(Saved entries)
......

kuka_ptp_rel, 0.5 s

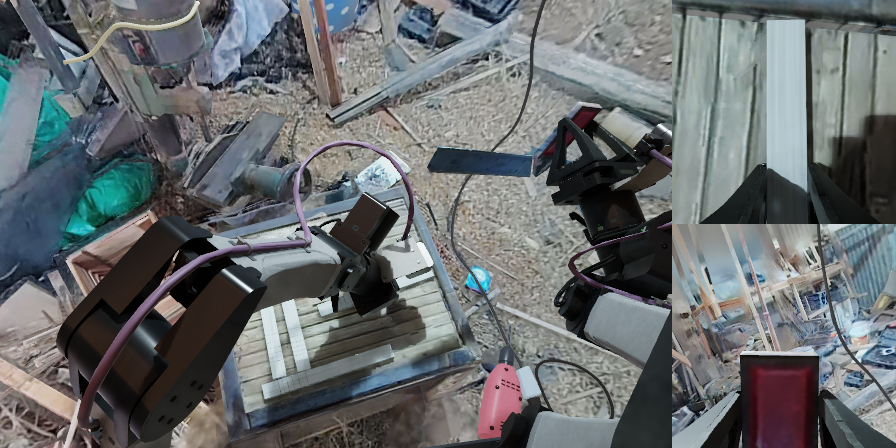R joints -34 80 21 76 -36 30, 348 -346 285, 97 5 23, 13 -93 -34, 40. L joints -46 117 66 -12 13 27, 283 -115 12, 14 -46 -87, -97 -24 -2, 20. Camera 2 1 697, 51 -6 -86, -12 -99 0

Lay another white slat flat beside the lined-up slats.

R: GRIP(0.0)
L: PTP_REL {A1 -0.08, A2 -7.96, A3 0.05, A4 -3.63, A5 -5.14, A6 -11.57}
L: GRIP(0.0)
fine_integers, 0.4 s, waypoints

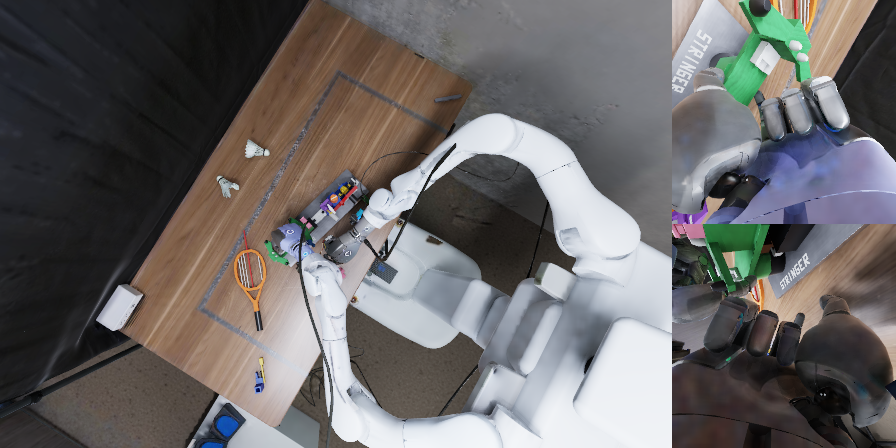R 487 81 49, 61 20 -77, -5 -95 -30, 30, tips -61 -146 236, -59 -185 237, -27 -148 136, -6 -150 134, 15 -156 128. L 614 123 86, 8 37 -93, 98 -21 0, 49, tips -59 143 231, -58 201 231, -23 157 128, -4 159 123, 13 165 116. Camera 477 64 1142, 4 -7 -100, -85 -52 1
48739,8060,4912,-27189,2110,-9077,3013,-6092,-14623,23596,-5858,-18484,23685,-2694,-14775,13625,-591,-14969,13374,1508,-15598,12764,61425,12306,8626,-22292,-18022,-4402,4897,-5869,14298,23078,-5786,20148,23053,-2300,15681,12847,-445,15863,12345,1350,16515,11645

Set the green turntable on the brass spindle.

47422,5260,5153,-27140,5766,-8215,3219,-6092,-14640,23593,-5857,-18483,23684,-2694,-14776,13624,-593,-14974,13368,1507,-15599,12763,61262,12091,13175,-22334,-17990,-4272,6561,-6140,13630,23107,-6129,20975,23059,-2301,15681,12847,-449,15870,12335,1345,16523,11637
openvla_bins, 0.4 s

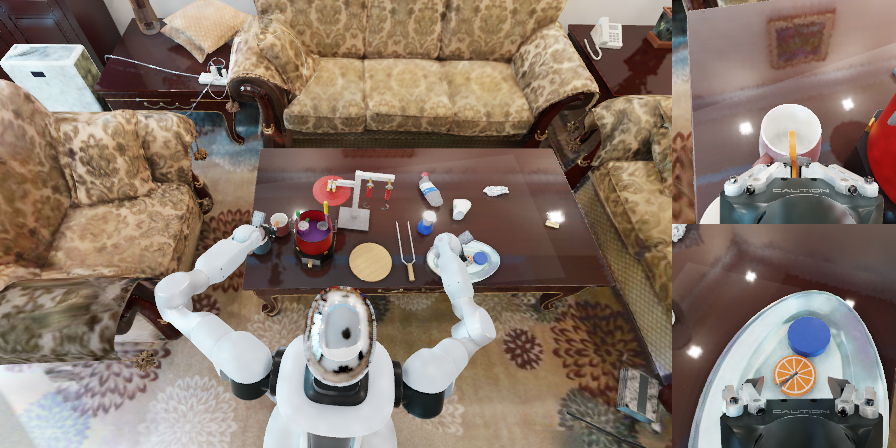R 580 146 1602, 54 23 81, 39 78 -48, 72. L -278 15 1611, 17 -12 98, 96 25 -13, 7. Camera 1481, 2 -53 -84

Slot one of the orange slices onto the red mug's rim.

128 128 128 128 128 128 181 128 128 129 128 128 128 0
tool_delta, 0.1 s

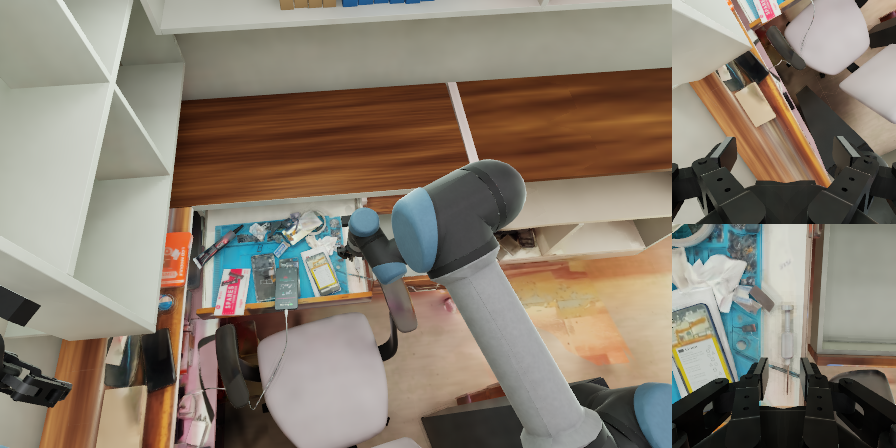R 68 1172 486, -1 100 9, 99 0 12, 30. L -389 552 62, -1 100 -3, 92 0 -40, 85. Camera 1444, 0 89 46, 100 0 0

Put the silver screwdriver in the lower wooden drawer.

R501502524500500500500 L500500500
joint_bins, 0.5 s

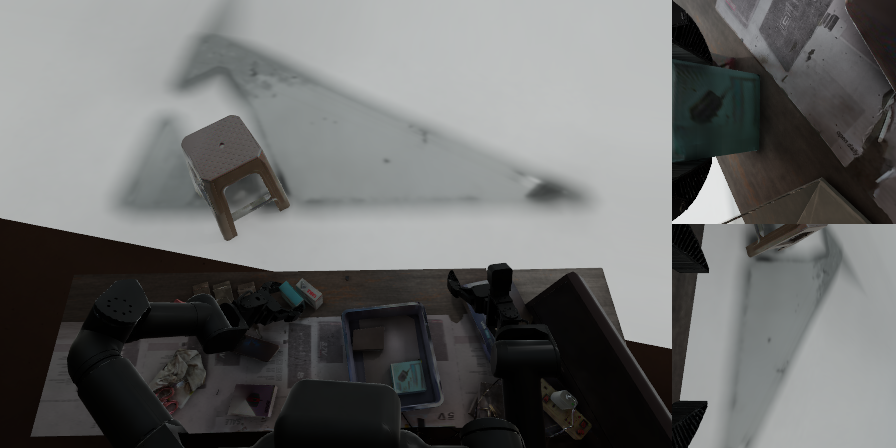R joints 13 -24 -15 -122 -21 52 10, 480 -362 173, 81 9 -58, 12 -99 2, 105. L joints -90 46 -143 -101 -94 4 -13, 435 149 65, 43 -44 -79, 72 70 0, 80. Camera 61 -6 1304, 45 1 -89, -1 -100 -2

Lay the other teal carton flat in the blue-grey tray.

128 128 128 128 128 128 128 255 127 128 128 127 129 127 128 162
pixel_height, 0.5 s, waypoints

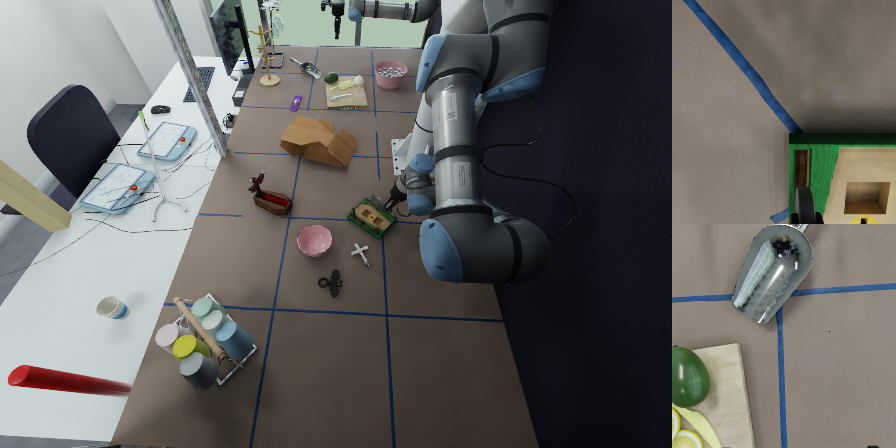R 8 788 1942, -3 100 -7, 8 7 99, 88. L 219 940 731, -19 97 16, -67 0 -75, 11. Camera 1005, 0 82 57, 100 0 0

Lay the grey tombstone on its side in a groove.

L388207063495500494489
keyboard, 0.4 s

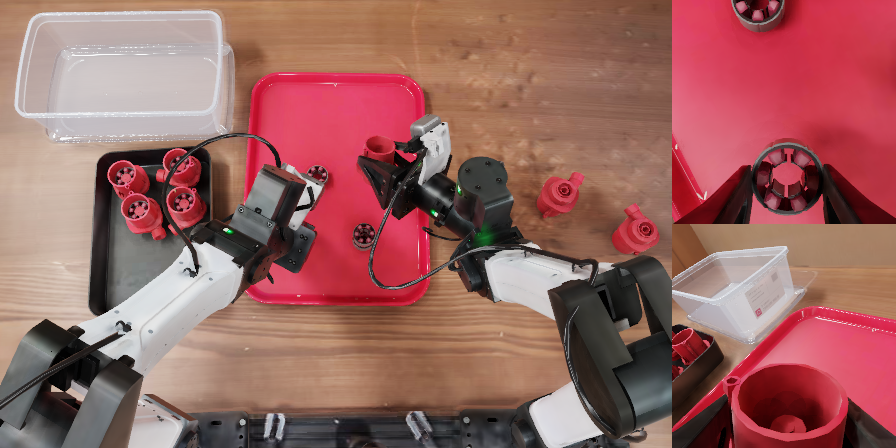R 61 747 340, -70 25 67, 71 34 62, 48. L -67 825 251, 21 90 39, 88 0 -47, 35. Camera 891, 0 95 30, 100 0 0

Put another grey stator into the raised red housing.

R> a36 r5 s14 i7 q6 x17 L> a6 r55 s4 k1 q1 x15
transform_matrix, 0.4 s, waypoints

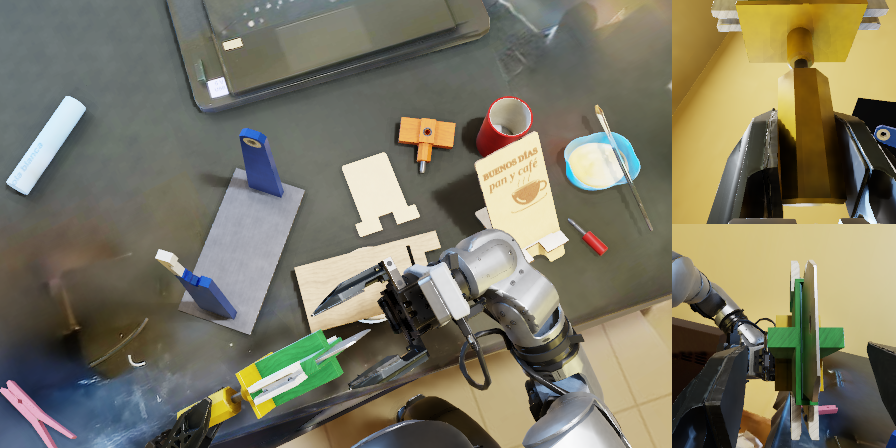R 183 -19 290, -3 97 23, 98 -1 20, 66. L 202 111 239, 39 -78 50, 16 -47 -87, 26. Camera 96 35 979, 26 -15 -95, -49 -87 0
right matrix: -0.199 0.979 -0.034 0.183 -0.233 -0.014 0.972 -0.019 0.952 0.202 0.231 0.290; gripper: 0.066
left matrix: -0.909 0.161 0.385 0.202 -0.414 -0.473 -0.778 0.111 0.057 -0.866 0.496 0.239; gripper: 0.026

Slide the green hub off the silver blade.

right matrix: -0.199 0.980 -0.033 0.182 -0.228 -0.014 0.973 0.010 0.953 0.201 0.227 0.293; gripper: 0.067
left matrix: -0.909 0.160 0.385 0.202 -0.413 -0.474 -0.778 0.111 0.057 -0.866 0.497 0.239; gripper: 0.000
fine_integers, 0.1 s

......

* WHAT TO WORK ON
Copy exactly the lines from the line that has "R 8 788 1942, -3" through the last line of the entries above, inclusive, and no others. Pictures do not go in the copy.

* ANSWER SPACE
R 8 788 1942, -3 100 -7, 8 7 99, 88. L 219 940 731, -19 97 16, -67 0 -75, 11. Camera 1005, 0 82 57, 100 0 0

Lay the grey tombstone on its side in a groove.

L388207063495500494489
keyboard, 0.4 s

R 61 747 340, -70 25 67, 71 34 62, 48. L -67 825 251, 21 90 39, 88 0 -47, 35. Camera 891, 0 95 30, 100 0 0

Put another grey stator into the raised red housing.

R> a36 r5 s14 i7 q6 x17 L> a6 r55 s4 k1 q1 x15
transform_matrix, 0.4 s, waypoints

R 183 -19 290, -3 97 23, 98 -1 20, 66. L 202 111 239, 39 -78 50, 16 -47 -87, 26. Camera 96 35 979, 26 -15 -95, -49 -87 0
right matrix: -0.199 0.979 -0.034 0.183 -0.233 -0.014 0.972 -0.019 0.952 0.202 0.231 0.290; gripper: 0.066
left matrix: -0.909 0.161 0.385 0.202 -0.414 -0.473 -0.778 0.111 0.057 -0.866 0.496 0.239; gripper: 0.026

Slide the green hub off the silver blade.

right matrix: -0.199 0.980 -0.033 0.182 -0.228 -0.014 0.973 0.010 0.953 0.201 0.227 0.293; gripper: 0.067
left matrix: -0.909 0.160 0.385 0.202 -0.413 -0.474 -0.778 0.111 0.057 -0.866 0.497 0.239; gripper: 0.000
fine_integers, 0.1 s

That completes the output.